— Нет… — начала было она.
— Подожди!
Я вскочил и побежал к Аполлону. Надо же было куда-нибудь провалиться.
— Аполлон, — зашептал я лихорадочной скороговоркой, бросая перед ним семь рублей, остававшиеся всё время в моем кулаке, — вот твое жалованье; видишь, я выдаю; но зато ты должен спасти меня: немедленно принеси из трактира чаю и десять сухарей. Если ты не захочешь пойти, то ты сделаешь несчастным человека! Ты не знаешь, какая это женщина… Это — всё! Ты, может быть, что-нибудь думаешь… Но ты не знаешь, какая это женщина!..
Аполлон, уже усевшийся за работу и уже надевший опять очки, сначала, не покидая иглы, молча накосился на деньги; потом, не обращая на меня никакого внимания и не отвечая мне ничего, продолжал возиться с ниткой, которую всё еще вдевал. Я ждал минуты три, стоя перед ним, с сложенными à la Napoléon[19] руками. Виски мои были смочены потом; сам я был бледен, я чувствовал это. Но, слава богу, верно ему стало жалко, смотря на меня. Кончив с своей ниткой, он медленно привстал с места, медленно отодвинул стул, медленно снял очки, медленно пересчитал деньги и наконец, спросив меня через плечо: взять ли полную порцию? медленно вышел из комнаты. Когда я возвращался к Лизе, мне пришло на ум дорогой: не убежать ли так, как есть, в халатишке, куда глаза глядят, а там будь что будет.
Я уселся опять. Она смотрела на меня с беспокойством. Несколько минут мы молчали.
— Я убью его! — вскричал я вдруг, крепко хлопнув по столу кулаком, так что чернила плеснули из чернильницы.
— Ах, что вы это! — вскричала она, вздрогнув.
— Я убью его, убью его! — визжал я, стуча по столу, совершенно в исступлении и совершенно понимая в то же время, как это глупо быть в таком исступлении.
— Ты не знаешь, Лиза, что такое этот палач для меня. Он мой палач… Он пошел теперь за сухарями; он…
И вдруг я разразился слезами. Это был припадок. Как мне стыдно-то было между всхлипываний; но я уж их не мог удержать. Она испугалась.
— Что с вами! что это с вами! — вскрикивала она, суетясь около меня.

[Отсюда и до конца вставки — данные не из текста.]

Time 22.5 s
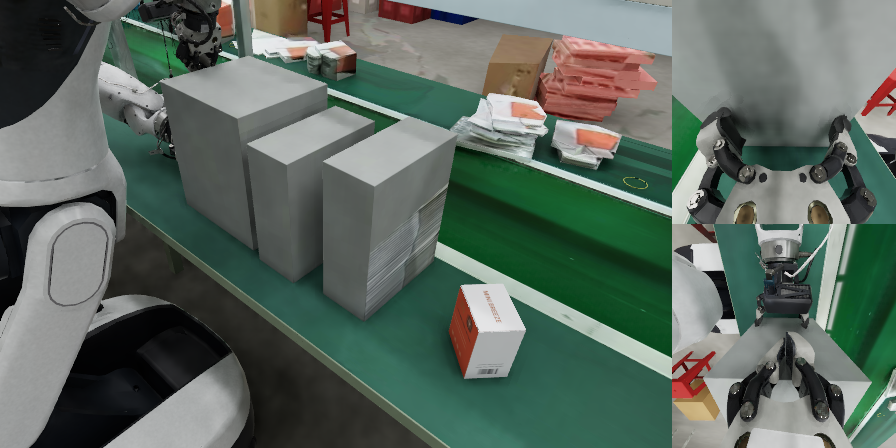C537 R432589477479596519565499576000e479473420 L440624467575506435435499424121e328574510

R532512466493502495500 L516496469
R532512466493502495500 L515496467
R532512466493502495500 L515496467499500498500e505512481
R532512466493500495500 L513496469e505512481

— Воды, подай мне воды, вон там! — бормотал я слабым голосом, сознавая, впрочем, про себя, что я очень бы мог обойтись без воды и не бормотать слабым голосом. Но я, что называется,
Она подала мне воды, смотря на меня как потерянная. В эту минуту Аполлон внес чай. Мне вдруг показалось, что этот обыкновенный и прозаический чай ужасно неприличен и мизерен после всего, что было, и я покраснел. Лиза смотрела на Аполлона даже с испугом. Он вышел, не взглянув на нас.

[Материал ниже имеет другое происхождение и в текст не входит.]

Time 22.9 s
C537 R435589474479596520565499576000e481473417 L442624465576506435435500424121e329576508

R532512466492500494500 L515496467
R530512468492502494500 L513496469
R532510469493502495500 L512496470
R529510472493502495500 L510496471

— Лиза, ты презираешь меня? — сказал я, смотря на нее в упор, дрожа от нетерпения узнать, что она думает.
Она сконфузилась и не сумела ничего ответить.

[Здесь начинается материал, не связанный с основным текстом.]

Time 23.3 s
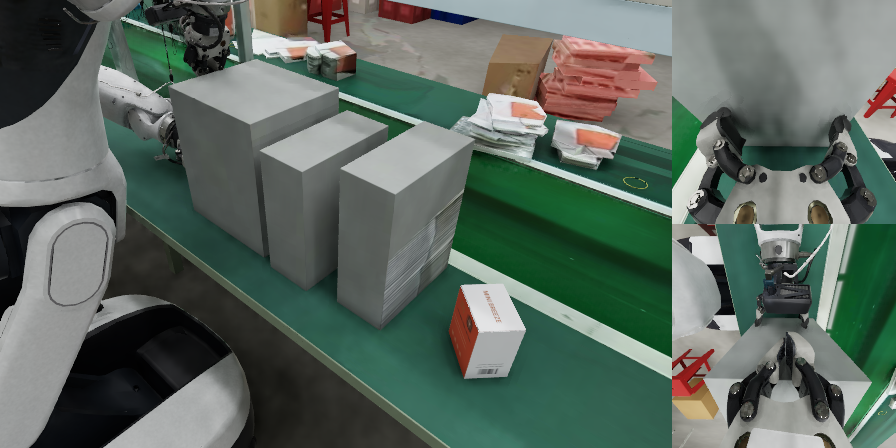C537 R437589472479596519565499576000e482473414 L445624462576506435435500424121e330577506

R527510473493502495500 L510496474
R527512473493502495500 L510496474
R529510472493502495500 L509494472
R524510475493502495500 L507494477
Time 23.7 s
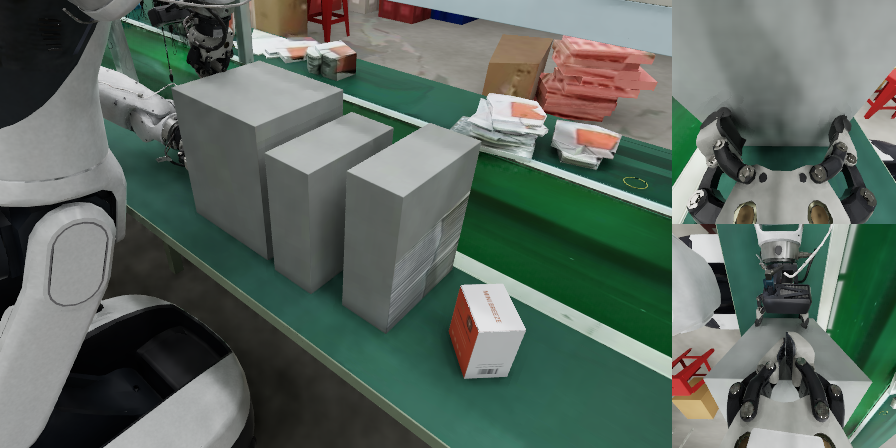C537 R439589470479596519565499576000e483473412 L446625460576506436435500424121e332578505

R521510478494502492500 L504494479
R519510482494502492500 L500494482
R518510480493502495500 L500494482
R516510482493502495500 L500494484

— Пей чай! — проговорил я злобно. Я злился на себя, но, разумеется, достаться должно было ей. Страшная злоба против нее закипела вдруг в моем сердце; так бы и убил ее, кажется. Чтоб отмстить ей, я поклялся мысленно не говорить с ней во всё время ни одного слова. «Она же всему причиною», — думал я.
Молчание наше продолжалось уже минут пять. Чай стоял на столе; мы до него не дотрогивались: я до того дошел, что нарочно не хотел начинать пить, чтоб этим отяготить ее еще больше; ей же самой начинать было неловко. Несколько раз она с грустным недоумением взглянула на меня. Я упорно молчал. Главный мученик был, конечно, я сам, потому что вполне сознавал всю омерзительную низость моей злобной глупости, и в то же время никак не мог удержать себя.
— Я оттуда… хочу… совсем выйти, — начала было она, чтобы как-нибудь прервать молчанье, но, бедная! именно об этом-то и не надо было начинать говорить в такую и без того глупую минуту, такому, и без того глупому, как я, человеку. Даже мое сердце заныло от жалости на ее неумелость и ненужную прямоту. Но что-то безобразное подавило во мне тотчас же всю жалость; даже еще подзадорило меня еще более: пропадай всё на свете! Прошло еще пять минут.
— Не помешала ли я вам? — начала она робко, чуть слышно, и стала вставать.